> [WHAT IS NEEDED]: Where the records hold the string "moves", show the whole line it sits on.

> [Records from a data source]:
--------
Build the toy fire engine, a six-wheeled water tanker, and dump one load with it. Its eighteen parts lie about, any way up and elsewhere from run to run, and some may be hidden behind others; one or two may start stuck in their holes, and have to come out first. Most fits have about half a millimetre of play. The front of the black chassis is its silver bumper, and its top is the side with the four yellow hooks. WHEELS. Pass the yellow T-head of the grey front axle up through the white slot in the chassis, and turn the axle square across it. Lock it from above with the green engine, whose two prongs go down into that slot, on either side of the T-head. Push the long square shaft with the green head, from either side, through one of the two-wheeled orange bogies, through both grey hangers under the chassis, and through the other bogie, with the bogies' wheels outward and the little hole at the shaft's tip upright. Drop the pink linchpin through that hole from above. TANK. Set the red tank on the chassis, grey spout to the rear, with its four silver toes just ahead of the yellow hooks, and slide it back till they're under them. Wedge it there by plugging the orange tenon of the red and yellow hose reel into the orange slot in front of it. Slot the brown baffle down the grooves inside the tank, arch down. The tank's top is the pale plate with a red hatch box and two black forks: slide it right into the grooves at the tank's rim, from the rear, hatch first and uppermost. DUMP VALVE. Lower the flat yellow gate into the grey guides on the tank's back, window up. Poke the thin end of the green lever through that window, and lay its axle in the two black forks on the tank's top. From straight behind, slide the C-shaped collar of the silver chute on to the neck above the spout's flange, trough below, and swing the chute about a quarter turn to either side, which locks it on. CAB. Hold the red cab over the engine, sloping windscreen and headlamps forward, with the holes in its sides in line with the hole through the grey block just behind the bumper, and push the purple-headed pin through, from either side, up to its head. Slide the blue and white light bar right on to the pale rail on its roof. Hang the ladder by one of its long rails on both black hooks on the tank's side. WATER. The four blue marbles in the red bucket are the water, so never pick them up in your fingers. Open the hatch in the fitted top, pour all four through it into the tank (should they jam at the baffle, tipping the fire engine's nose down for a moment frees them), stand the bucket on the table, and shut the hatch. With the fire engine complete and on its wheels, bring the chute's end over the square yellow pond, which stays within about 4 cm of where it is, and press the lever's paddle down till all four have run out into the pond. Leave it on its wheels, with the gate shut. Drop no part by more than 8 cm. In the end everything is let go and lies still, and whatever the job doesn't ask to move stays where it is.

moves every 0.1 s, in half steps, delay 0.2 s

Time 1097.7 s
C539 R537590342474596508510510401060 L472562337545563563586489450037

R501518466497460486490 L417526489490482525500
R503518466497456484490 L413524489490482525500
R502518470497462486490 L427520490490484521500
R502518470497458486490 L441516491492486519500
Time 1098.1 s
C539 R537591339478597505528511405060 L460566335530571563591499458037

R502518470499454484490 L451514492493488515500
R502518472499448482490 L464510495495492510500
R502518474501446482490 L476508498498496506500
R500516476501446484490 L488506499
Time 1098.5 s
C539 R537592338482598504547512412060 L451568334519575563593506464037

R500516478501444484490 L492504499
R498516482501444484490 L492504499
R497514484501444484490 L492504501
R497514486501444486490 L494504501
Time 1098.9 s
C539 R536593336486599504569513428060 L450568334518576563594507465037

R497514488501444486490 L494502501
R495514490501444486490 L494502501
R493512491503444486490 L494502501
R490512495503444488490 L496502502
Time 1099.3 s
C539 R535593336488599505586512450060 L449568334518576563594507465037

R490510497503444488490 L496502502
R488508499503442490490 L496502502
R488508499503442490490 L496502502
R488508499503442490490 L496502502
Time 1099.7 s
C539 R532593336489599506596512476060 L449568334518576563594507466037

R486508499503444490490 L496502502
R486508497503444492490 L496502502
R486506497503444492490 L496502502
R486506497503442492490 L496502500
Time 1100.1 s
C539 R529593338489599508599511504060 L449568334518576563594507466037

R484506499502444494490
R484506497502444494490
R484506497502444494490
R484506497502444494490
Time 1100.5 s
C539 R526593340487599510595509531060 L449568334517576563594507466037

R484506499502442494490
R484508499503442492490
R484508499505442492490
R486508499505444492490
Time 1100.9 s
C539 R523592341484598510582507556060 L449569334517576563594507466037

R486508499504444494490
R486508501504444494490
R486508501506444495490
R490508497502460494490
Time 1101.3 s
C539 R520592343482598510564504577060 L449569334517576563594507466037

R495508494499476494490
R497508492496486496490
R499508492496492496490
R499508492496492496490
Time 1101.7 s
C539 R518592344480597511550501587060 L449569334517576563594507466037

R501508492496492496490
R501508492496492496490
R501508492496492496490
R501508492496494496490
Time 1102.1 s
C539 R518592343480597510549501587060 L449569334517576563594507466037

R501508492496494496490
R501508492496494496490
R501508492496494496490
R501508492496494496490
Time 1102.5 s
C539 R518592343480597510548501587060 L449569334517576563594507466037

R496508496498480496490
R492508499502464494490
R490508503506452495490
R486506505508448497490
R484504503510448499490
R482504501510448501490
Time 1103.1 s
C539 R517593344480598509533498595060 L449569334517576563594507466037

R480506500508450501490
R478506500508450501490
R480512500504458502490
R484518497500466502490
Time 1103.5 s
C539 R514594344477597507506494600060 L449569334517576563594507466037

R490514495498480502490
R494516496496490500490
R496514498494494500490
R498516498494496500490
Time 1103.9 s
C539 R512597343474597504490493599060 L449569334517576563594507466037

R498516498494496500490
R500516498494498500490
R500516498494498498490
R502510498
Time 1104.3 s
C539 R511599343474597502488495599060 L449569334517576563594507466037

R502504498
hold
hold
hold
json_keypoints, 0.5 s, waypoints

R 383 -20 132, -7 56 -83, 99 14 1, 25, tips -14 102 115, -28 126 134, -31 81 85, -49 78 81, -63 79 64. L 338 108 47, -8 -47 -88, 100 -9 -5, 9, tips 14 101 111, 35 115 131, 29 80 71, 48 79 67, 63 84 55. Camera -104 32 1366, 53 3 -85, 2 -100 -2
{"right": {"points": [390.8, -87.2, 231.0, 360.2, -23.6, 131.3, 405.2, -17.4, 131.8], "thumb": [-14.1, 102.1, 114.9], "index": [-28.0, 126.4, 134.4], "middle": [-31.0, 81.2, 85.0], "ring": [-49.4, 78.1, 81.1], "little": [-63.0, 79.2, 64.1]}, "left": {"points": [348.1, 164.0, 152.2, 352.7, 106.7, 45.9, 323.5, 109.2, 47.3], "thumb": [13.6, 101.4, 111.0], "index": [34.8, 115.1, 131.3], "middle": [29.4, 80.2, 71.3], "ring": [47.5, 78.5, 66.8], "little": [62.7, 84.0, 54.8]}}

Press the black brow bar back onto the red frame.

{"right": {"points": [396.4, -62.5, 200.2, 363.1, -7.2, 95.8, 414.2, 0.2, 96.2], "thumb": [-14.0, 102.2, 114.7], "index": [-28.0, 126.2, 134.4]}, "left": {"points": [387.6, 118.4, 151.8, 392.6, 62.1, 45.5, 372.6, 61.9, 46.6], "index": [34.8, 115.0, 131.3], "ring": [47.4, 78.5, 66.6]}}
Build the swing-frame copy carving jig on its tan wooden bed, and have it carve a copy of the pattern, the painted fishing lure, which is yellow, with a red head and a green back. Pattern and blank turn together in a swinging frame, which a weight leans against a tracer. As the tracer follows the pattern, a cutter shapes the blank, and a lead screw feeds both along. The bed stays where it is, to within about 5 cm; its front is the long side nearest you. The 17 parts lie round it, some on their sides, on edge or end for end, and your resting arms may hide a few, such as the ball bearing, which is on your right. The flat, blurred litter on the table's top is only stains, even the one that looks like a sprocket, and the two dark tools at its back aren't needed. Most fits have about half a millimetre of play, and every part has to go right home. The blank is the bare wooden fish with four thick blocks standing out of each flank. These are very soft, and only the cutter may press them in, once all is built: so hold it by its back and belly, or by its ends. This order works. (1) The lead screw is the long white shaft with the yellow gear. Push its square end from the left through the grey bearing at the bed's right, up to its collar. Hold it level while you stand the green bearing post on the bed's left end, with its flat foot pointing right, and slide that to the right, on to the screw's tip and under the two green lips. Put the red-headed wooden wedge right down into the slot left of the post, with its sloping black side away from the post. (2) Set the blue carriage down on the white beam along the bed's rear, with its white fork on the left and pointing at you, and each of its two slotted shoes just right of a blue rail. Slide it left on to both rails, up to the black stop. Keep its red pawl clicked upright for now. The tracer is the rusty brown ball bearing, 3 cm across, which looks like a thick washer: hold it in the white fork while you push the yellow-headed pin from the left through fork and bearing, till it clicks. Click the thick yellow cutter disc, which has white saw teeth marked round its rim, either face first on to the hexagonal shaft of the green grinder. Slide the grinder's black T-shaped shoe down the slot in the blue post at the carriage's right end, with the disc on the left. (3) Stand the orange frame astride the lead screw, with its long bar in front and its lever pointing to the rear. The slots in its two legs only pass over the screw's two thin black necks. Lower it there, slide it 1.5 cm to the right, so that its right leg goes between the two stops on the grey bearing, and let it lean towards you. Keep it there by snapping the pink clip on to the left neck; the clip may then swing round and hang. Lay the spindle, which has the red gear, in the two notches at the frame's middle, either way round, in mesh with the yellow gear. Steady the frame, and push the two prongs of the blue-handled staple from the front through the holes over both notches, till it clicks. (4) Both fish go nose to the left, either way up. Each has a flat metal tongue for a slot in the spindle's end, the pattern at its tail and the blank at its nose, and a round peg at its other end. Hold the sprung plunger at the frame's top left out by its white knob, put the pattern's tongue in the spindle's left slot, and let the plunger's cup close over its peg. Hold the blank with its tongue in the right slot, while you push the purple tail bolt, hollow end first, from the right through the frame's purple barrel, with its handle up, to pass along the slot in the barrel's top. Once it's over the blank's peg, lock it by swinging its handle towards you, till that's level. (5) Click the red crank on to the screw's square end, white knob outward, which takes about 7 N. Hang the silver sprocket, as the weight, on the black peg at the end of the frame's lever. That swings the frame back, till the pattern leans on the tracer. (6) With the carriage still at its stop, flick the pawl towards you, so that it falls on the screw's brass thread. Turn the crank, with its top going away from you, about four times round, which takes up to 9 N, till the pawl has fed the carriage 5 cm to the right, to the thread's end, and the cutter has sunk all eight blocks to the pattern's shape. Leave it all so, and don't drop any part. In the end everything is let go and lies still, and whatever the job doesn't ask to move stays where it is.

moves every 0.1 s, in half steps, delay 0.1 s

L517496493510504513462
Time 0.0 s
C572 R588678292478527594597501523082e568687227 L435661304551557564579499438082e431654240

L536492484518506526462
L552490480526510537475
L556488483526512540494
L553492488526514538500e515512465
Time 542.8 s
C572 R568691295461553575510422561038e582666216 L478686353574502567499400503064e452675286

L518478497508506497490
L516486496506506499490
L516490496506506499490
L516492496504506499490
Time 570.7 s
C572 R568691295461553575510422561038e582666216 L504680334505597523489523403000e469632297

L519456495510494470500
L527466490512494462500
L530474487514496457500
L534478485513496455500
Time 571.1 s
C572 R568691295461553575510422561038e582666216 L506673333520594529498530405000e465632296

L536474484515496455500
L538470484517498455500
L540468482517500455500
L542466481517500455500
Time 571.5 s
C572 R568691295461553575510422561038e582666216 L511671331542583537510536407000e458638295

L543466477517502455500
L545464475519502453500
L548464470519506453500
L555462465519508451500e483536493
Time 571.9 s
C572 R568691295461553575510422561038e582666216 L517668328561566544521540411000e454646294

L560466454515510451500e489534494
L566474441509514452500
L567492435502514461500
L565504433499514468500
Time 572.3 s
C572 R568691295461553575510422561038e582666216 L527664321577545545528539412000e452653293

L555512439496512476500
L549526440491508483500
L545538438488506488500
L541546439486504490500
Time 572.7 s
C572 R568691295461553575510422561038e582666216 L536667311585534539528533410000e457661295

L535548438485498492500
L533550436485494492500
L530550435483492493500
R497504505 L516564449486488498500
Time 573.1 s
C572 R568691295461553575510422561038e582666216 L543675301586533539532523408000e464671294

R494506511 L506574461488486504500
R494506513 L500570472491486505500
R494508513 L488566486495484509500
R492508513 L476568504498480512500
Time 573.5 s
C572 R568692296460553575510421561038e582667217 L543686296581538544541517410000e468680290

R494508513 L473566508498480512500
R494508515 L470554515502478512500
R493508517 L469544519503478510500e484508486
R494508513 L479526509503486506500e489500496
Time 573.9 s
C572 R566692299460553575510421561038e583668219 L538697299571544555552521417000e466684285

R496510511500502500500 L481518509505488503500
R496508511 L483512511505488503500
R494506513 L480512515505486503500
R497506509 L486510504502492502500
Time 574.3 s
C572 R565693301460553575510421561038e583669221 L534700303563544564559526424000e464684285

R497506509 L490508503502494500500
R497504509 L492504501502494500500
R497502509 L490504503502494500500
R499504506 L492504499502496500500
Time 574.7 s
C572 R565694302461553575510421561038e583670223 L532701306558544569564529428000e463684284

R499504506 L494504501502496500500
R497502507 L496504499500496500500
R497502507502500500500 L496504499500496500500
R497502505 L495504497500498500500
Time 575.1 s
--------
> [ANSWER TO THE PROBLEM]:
moves every 0.1 s, in half steps, delay 0.2 s
moves every 0.1 s, in half steps, delay 0.1 s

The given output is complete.